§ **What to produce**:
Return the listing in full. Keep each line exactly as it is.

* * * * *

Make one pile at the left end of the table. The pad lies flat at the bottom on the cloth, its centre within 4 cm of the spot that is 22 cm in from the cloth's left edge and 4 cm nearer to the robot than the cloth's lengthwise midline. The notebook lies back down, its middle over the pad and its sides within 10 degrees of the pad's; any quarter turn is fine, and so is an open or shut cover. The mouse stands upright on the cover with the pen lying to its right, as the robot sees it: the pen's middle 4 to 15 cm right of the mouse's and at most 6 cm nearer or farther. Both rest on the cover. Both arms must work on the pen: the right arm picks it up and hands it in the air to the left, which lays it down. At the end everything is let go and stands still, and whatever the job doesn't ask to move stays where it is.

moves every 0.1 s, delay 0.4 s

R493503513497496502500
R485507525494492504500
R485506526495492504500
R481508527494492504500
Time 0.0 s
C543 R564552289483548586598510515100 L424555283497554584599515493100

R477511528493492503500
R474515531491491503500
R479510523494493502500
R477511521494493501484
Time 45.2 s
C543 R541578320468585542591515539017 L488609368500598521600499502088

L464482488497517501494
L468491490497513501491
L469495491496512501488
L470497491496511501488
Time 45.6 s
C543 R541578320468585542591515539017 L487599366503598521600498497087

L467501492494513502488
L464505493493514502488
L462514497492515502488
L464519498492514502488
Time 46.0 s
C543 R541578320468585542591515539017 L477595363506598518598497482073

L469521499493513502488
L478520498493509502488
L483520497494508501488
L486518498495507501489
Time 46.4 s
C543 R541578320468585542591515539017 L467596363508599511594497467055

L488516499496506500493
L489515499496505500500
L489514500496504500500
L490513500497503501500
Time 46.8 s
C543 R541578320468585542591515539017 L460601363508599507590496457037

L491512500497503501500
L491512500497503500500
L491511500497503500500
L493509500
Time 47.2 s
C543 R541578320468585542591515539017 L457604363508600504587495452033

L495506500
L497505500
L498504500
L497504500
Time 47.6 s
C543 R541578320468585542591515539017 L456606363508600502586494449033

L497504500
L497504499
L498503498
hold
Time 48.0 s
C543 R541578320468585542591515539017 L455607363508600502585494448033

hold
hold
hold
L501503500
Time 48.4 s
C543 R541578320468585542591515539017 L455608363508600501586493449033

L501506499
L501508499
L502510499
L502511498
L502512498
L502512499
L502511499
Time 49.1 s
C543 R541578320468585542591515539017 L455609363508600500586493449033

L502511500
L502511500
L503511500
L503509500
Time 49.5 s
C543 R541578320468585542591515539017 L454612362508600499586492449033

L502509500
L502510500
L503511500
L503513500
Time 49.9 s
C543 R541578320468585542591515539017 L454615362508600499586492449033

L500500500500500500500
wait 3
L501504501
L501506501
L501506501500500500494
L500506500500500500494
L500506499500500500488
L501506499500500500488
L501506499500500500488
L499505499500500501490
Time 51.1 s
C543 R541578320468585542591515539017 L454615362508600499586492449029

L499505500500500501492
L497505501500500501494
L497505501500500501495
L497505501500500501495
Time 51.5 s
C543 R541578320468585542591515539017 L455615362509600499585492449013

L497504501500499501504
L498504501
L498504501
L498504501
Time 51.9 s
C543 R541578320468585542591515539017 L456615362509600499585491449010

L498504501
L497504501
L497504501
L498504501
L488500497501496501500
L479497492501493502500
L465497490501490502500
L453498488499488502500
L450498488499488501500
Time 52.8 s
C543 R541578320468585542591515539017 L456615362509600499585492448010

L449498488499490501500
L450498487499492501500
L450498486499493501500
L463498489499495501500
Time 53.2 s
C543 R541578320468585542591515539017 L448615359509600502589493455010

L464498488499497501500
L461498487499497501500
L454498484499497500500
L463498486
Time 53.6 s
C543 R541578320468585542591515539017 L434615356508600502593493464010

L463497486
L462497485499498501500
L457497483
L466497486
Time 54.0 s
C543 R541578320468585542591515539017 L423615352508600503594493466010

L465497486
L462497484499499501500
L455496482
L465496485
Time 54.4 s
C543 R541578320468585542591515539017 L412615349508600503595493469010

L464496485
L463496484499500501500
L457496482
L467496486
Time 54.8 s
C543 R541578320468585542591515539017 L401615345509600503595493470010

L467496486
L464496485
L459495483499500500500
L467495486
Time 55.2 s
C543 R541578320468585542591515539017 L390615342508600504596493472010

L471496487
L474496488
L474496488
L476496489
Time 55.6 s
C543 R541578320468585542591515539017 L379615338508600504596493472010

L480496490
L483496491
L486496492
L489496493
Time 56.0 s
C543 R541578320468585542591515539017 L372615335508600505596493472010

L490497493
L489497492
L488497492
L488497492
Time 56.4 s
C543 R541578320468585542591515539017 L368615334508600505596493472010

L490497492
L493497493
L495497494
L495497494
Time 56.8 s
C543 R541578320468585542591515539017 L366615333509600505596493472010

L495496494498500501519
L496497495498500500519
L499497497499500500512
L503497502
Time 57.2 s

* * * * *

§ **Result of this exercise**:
Make one pile at the left end of the table. The pad lies flat at the bottom on the cloth, its centre within 4 cm of the spot that is 22 cm in from the cloth's left edge and 4 cm nearer to the robot than the cloth's lengthwise midline. The notebook lies back down, its middle over the pad and its sides within 10 degrees of the pad's; any quarter turn is fine, and so is an open or shut cover. The mouse stands upright on the cover with the pen lying to its right, as the robot sees it: the pen's middle 4 to 15 cm right of the mouse's and at most 6 cm nearer or farther. Both rest on the cover. Both arms must work on the pen: the right arm picks it up and hands it in the air to the left, which lays it down. At the end everything is let go and stands still, and whatever the job doesn't ask to move stays where it is.

moves every 0.1 s, delay 0.4 s

R493503513497496502500
R485507525494492504500
R485506526495492504500
R481508527494492504500
Time 0.0 s
C543 R564552289483548586598510515100 L424555283497554584599515493100

R477511528493492503500
R474515531491491503500
R479510523494493502500
R477511521494493501484
Time 45.2 s
C543 R541578320468585542591515539017 L488609368500598521600499502088

L464482488497517501494
L468491490497513501491
L469495491496512501488
L470497491496511501488
Time 45.6 s
C543 R541578320468585542591515539017 L487599366503598521600498497087

L467501492494513502488
L464505493493514502488
L462514497492515502488
L464519498492514502488
Time 46.0 s
C543 R541578320468585542591515539017 L477595363506598518598497482073

L469521499493513502488
L478520498493509502488
L483520497494508501488
L486518498495507501489
Time 46.4 s
C543 R541578320468585542591515539017 L467596363508599511594497467055

L488516499496506500493
L489515499496505500500
L489514500496504500500
L490513500497503501500
Time 46.8 s
C543 R541578320468585542591515539017 L460601363508599507590496457037

L491512500497503501500
L491512500497503500500
L491511500497503500500
L493509500
Time 47.2 s
C543 R541578320468585542591515539017 L457604363508600504587495452033

L495506500
L497505500
L498504500
L497504500
Time 47.6 s
C543 R541578320468585542591515539017 L456606363508600502586494449033

L497504500
L497504499
L498503498
hold
Time 48.0 s
C543 R541578320468585542591515539017 L455607363508600502585494448033

hold
hold
hold
L501503500
Time 48.4 s
C543 R541578320468585542591515539017 L455608363508600501586493449033

L501506499
L501508499
L502510499
L502511498
L502512498
L502512499
L502511499
Time 49.1 s
C543 R541578320468585542591515539017 L455609363508600500586493449033

L502511500
L502511500
L503511500
L503509500
Time 49.5 s
C543 R541578320468585542591515539017 L454612362508600499586492449033

L502509500
L502510500
L503511500
L503513500
Time 49.9 s
C543 R541578320468585542591515539017 L454615362508600499586492449033

L500500500500500500500
wait 3
L501504501
L501506501
L501506501500500500494
L500506500500500500494
L500506499500500500488
L501506499500500500488
L501506499500500500488
L499505499500500501490
Time 51.1 s
C543 R541578320468585542591515539017 L454615362508600499586492449029

L499505500500500501492
L497505501500500501494
L497505501500500501495
L497505501500500501495
Time 51.5 s
C543 R541578320468585542591515539017 L455615362509600499585492449013

L497504501500499501504
L498504501
L498504501
L498504501
Time 51.9 s
C543 R541578320468585542591515539017 L456615362509600499585491449010

L498504501
L497504501
L497504501
L498504501
L488500497501496501500
L479497492501493502500
L465497490501490502500
L453498488499488502500
L450498488499488501500
Time 52.8 s
C543 R541578320468585542591515539017 L456615362509600499585492448010

L449498488499490501500
L450498487499492501500
L450498486499493501500
L463498489499495501500
Time 53.2 s
C543 R541578320468585542591515539017 L448615359509600502589493455010

L464498488499497501500
L461498487499497501500
L454498484499497500500
L463498486
Time 53.6 s
C543 R541578320468585542591515539017 L434615356508600502593493464010

L463497486
L462497485499498501500
L457497483
L466497486
Time 54.0 s
C543 R541578320468585542591515539017 L423615352508600503594493466010

L465497486
L462497484499499501500
L455496482
L465496485
Time 54.4 s
C543 R541578320468585542591515539017 L412615349508600503595493469010

L464496485
L463496484499500501500
L457496482
L467496486
Time 54.8 s
C543 R541578320468585542591515539017 L401615345509600503595493470010

L467496486
L464496485
L459495483499500500500
L467495486
Time 55.2 s
C543 R541578320468585542591515539017 L390615342508600504596493472010

L471496487
L474496488
L474496488
L476496489
Time 55.6 s
C543 R541578320468585542591515539017 L379615338508600504596493472010

L480496490
L483496491
L486496492
L489496493
Time 56.0 s
C543 R541578320468585542591515539017 L372615335508600505596493472010

L490497493
L489497492
L488497492
L488497492
Time 56.4 s
C543 R541578320468585542591515539017 L368615334508600505596493472010

L490497492
L493497493
L495497494
L495497494
Time 56.8 s
C543 R541578320468585542591515539017 L366615333509600505596493472010

L495496494498500501519
L496497495498500500519
L499497497499500500512
L503497502
Time 57.2 s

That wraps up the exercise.